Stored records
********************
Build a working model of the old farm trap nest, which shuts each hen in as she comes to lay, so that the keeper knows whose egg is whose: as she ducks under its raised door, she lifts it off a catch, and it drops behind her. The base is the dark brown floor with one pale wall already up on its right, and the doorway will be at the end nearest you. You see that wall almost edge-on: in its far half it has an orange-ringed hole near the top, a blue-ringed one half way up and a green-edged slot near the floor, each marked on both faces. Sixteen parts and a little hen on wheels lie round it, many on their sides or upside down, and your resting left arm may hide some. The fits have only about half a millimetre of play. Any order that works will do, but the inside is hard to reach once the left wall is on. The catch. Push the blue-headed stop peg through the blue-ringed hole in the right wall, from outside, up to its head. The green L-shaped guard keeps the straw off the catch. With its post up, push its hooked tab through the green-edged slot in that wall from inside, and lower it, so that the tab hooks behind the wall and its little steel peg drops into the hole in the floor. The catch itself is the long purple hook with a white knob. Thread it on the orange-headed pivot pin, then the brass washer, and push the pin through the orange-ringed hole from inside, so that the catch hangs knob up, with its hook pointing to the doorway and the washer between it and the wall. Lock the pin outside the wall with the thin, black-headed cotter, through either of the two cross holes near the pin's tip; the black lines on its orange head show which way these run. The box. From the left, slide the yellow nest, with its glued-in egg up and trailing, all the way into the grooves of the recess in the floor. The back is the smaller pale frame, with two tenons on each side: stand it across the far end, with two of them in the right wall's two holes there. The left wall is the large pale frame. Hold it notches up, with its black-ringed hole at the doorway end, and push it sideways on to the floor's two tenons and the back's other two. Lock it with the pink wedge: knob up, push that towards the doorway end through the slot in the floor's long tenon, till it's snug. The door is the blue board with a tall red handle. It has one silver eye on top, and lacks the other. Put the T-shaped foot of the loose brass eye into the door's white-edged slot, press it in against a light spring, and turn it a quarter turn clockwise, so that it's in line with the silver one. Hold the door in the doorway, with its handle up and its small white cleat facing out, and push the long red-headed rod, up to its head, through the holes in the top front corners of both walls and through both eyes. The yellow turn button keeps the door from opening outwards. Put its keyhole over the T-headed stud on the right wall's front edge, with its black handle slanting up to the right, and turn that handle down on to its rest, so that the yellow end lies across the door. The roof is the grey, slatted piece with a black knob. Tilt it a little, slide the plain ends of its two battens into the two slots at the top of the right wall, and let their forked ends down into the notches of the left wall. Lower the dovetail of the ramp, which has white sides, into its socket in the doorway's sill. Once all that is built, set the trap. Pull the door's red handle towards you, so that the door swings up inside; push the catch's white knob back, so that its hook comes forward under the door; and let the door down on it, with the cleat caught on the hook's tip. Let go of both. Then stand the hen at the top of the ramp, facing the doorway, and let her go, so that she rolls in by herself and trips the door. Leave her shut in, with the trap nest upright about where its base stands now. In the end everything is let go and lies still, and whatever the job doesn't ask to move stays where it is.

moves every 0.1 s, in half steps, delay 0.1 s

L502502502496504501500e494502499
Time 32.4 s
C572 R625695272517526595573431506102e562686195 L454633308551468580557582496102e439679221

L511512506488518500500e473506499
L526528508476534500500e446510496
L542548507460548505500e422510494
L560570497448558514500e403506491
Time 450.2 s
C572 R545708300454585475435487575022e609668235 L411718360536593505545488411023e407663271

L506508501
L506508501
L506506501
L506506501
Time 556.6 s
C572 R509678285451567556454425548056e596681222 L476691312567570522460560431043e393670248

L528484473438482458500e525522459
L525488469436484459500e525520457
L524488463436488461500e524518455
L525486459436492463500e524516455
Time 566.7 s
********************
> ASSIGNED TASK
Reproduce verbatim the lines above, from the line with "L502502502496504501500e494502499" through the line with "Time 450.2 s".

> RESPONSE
L502502502496504501500e494502499
Time 32.4 s
C572 R625695272517526595573431506102e562686195 L454633308551468580557582496102e439679221

L511512506488518500500e473506499
L526528508476534500500e446510496
L542548507460548505500e422510494
L560570497448558514500e403506491
Time 450.2 s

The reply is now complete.